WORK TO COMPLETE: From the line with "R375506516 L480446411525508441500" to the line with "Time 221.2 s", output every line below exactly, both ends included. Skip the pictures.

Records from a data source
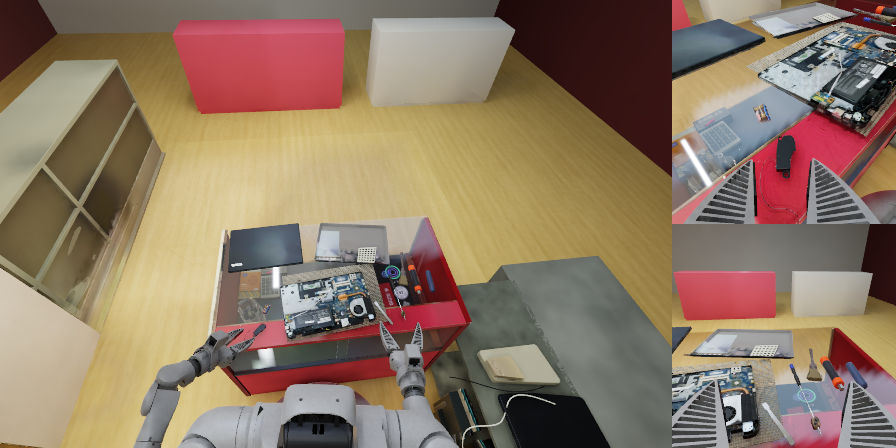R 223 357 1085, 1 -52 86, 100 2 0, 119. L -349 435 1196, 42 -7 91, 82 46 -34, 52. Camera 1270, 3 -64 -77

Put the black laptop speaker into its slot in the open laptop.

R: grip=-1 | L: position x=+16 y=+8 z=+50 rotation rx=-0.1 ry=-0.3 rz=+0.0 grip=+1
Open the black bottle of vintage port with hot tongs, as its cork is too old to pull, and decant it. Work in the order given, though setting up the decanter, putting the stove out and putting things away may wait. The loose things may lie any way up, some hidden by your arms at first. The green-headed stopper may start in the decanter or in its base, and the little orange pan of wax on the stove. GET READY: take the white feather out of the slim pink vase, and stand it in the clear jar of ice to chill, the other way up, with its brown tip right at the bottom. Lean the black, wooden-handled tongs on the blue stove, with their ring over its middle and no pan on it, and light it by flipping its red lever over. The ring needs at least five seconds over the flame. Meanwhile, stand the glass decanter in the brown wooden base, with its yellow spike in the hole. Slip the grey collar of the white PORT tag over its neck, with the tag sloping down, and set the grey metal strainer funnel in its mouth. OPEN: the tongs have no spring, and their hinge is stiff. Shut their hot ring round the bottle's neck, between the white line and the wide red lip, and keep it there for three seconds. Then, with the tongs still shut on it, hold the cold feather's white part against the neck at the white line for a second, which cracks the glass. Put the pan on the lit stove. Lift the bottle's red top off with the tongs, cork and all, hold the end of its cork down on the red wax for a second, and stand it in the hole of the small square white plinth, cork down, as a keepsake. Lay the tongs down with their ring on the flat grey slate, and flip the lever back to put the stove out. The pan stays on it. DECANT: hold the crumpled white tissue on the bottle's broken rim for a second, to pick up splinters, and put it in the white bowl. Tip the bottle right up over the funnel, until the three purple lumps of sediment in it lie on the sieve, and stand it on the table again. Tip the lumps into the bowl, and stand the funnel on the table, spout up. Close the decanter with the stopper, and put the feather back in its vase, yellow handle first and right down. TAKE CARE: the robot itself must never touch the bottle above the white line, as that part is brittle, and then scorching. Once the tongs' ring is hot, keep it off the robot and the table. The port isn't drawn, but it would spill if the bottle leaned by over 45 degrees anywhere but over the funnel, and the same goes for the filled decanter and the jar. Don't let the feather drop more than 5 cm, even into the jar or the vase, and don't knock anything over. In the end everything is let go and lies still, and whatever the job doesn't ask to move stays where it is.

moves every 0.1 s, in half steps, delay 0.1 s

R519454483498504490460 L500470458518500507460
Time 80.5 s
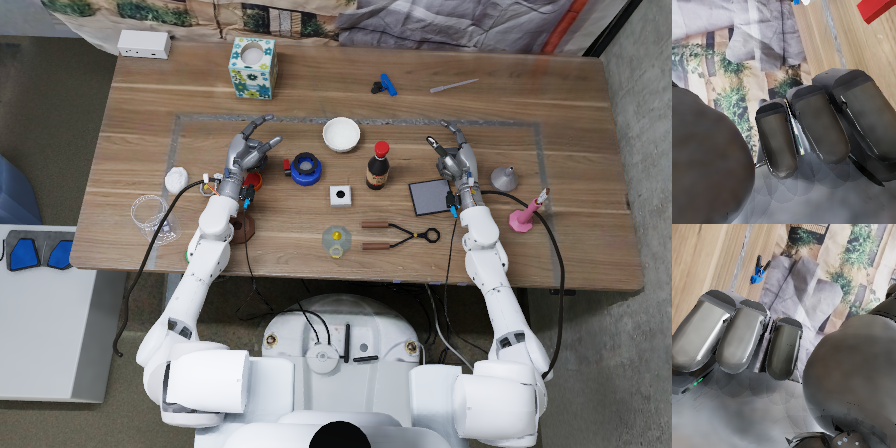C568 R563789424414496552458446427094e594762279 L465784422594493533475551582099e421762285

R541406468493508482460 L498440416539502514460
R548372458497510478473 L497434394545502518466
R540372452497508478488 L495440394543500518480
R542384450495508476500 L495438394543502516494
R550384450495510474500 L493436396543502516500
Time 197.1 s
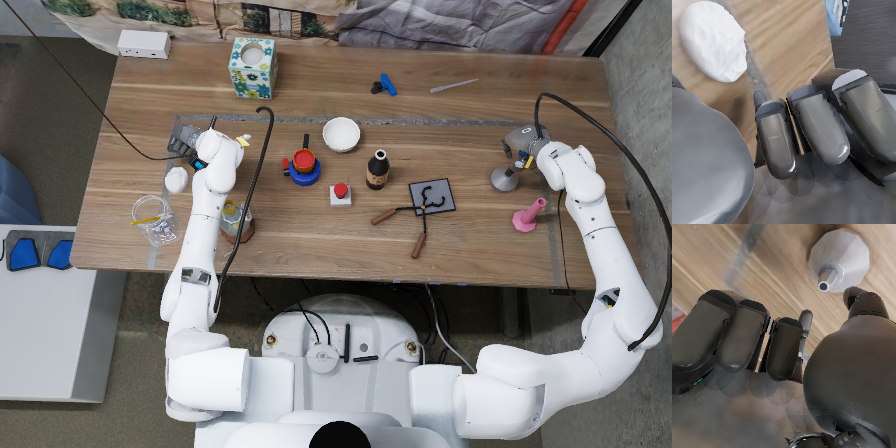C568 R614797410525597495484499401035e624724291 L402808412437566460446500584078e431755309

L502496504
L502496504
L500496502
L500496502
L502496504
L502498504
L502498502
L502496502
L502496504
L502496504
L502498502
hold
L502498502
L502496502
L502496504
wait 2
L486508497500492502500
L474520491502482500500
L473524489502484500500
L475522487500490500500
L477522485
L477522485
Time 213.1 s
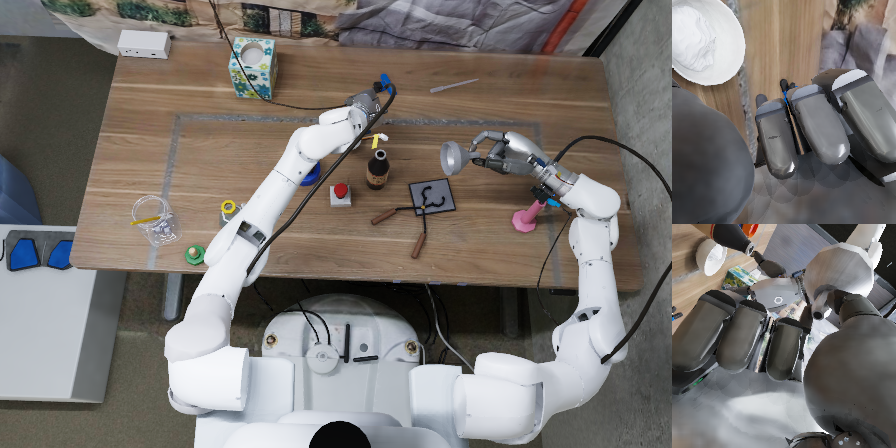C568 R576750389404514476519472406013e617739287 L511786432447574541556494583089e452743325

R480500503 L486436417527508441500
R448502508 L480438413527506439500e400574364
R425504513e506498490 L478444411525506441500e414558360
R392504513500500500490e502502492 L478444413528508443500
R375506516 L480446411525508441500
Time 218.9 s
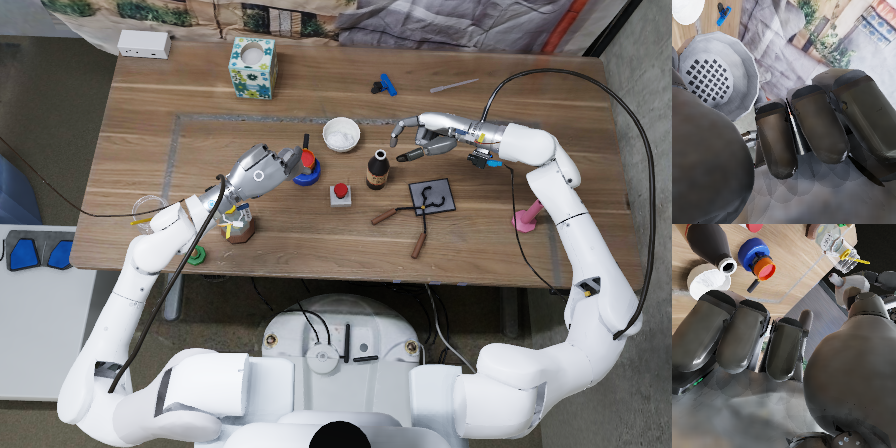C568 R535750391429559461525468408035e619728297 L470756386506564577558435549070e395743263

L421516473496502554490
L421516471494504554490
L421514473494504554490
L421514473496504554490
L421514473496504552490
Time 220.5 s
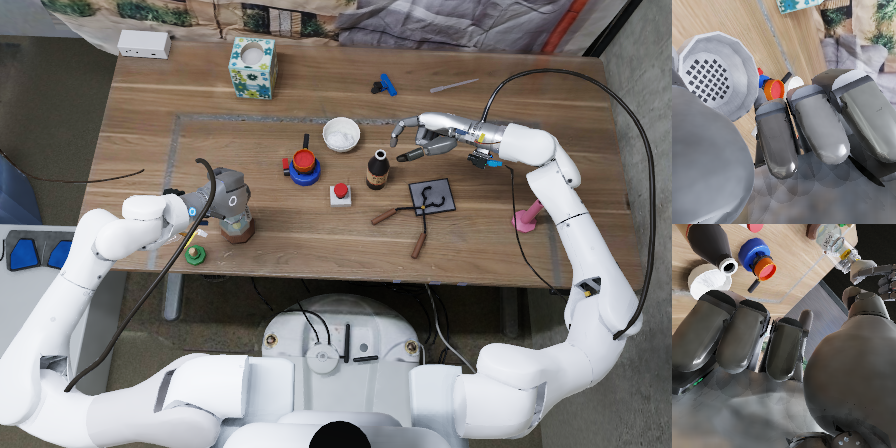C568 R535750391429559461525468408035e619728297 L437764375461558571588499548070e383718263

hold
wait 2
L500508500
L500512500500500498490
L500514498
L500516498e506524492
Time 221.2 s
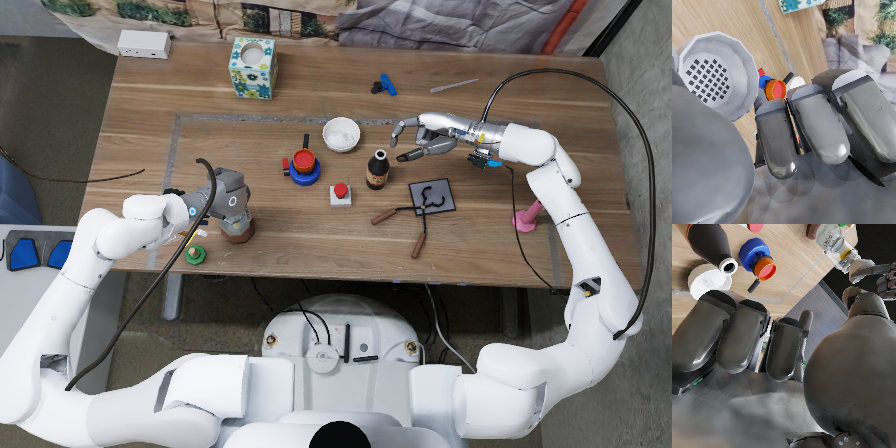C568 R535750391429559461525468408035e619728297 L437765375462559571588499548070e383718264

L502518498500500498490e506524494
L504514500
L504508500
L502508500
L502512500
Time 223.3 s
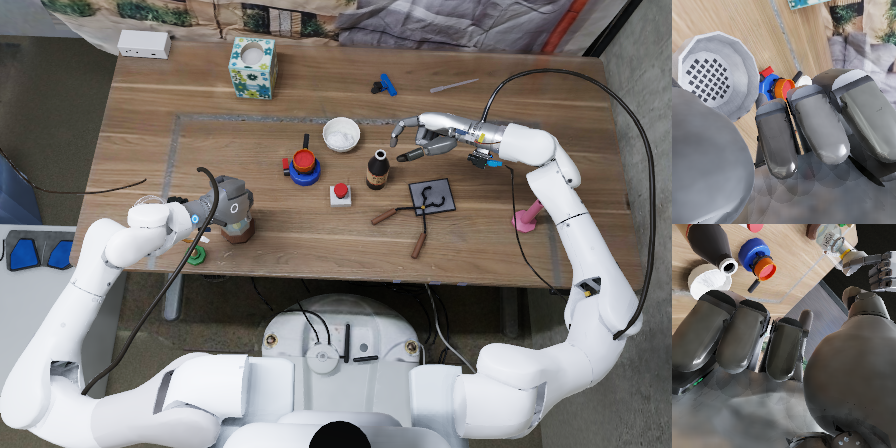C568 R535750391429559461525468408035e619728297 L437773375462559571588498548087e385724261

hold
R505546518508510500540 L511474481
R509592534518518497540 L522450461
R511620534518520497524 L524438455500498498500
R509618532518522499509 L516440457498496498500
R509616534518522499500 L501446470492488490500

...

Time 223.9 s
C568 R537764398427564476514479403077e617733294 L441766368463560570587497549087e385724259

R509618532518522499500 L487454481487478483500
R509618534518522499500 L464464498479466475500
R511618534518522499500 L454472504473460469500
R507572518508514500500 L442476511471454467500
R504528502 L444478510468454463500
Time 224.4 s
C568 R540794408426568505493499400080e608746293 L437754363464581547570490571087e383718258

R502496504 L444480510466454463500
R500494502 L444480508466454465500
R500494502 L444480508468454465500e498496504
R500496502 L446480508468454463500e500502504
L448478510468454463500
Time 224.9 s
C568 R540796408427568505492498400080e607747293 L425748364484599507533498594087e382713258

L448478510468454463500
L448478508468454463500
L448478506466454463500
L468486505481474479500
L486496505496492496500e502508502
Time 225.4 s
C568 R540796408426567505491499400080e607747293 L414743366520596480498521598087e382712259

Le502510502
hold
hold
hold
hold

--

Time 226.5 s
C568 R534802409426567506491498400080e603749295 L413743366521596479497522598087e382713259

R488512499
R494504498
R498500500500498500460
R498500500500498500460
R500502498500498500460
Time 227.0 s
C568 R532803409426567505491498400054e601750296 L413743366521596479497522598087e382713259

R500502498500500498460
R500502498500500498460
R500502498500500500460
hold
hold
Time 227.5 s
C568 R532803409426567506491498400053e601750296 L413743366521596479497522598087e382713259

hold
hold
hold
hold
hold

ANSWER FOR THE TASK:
R375506516 L480446411525508441500
Time 218.9 s
C568 R535750391429559461525468408035e619728297 L470756386506564577558435549070e395743263

L421516473496502554490
L421516471494504554490
L421514473494504554490
L421514473496504554490
L421514473496504552490
Time 220.5 s
C568 R535750391429559461525468408035e619728297 L437764375461558571588499548070e383718263

hold
wait 2
L500508500
L500512500500500498490
L500514498
L500516498e506524492
Time 221.2 s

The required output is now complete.